Отченаш успокаивал меня, я хотел плакать, но не мог, хотел закричать — и не мог, только судорожно всхлипывал. Я чувствовал, как что-то придавило меня, а горя не было — горе пришло позже. Чабан стоял, опершись на свою палку, и говорил: «Не смотри, малый, лучше туда смотри, в поле!»

Я повернулся и стал смотреть в поле. Собака трусила к нам, но не прямо, а обходом, по какой-то дуге, дядя Никола вел коров, они упирались, дядя бил их стрекалом по мордам и матерился. Собака Лишко подошла, села и уставилась в то место позади меня, где лежал отец.

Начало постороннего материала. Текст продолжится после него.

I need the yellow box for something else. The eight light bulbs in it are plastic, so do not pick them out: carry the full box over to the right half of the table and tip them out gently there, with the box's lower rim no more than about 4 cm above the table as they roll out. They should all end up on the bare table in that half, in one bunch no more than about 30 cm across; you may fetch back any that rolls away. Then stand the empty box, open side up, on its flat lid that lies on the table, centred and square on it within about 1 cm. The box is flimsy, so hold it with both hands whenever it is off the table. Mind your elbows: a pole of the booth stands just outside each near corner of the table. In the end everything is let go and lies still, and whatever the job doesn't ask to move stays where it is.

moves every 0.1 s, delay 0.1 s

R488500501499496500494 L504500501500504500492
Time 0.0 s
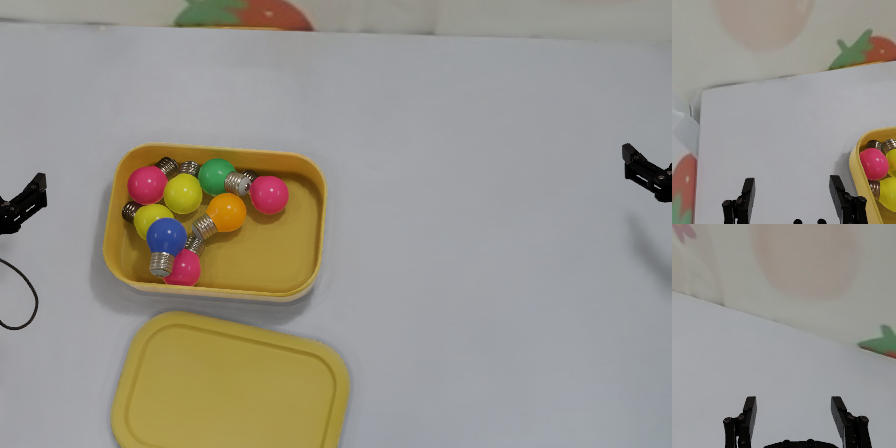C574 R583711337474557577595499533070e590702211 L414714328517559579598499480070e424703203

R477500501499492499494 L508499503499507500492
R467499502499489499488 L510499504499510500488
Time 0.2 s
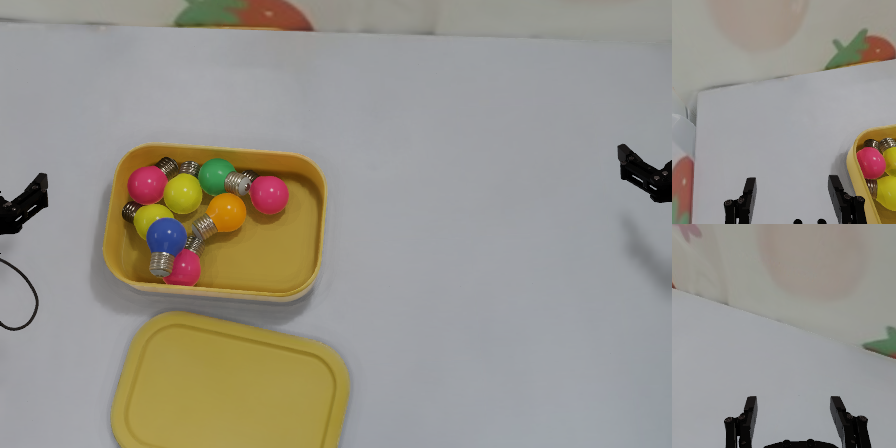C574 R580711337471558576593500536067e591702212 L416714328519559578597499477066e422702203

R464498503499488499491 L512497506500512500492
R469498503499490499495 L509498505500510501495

Я обернулся и тогда увидел муху. Она ползла по отцовскому лицу, залезла на закатившиеся глаза, но на лице его не дрогнул ни один мускул, и даже веками он не шевельнул, чтобы прогнать муху. Я наклонился и прогнал муху рукой, она пожужжала над нами и снова села на папино лицо. Тогда мне вдруг стало жалко его, я упал на колени, слезы хлынули у меня из глаз, и я беззвучно заплакал.

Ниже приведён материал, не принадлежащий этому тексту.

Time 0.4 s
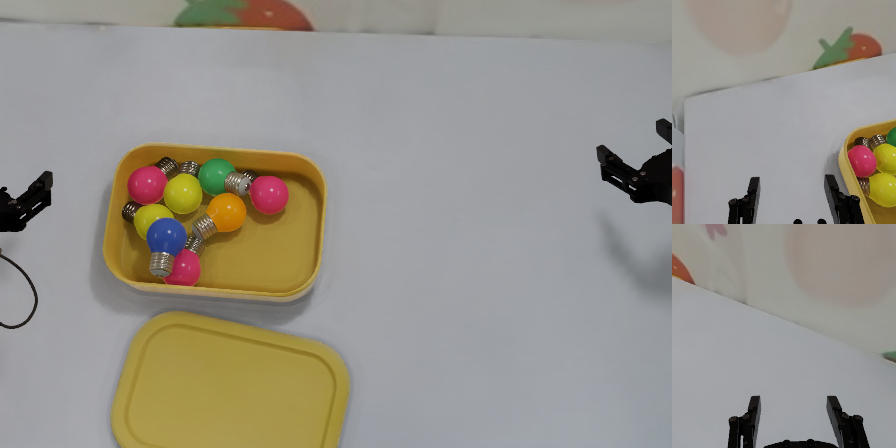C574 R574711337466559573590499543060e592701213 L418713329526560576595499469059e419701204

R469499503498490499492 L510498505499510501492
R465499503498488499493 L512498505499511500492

Отченаш наклонился и закрыл отцу глаза.

Пока дядя Никола не привел коров, он отгонял муху, а когда дядя подошел, чабан стал помогать ему приладить боковину и принести днище. Из глаз у меня лились слезы, боль из тела постепенно уходила, и ее место занимало горе. Я плакал и время от времени прогонял муху, которая все кружила над отцом и все садилась и садилась на его успокоившееся, странно отвердевшее лицо.

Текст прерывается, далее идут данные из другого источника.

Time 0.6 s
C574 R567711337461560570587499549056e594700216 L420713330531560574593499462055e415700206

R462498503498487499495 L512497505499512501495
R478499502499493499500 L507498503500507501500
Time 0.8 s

Чабан и дядя Никола принесли днище и стали приводить телегу в порядок, коровы были неспокойны, и дядя несколько раз покрикивал на них, чтоб стояли тихо. Они повернули головы и смотрели на отца своими невыразительными глазами, словно кто другой, а не они это сделали. Потом они принялись за свою жвачку, и тогда дядя Никола разозлился, схватил постромки, взял у чабана палку и стал бить их по мордам. Коровы мычали и дергались, но дядя, крепко держа постромки, изо всей силы лупил их по мордам, ругал их и матерился. «Оставь, — сказал Отченаш, — животные не виноваты!» Дядя Никола подозвал меня и велел держать постромки у коровьих морд, а они с чабаном перенесли отца и положили его на телегу. В ноги ему дядя поставил и свой мешок с подковами, перекрестился, а чабан пошел и принес упавшую косу. Пока он ее насаживал, дядя рассказывал, как он увидел, что коровы понесли, как мы вывалились из телеги, но ему и в голову не приходило, что кого-то задавило. И когда он увидел отца, то тоже удивлялся, как же это так случилось, но когда пошел за телегой — смотрит: железный штырь, который придерживает заднюю ось, свисает на целую пядь вниз. Этот штырь врезался в отца и убил его на месте, потому что колеи здесь очень глубокие, полоска земли между ними высокая, и видно, как железо не только пропороло отца, но и пропахало всю дорогу.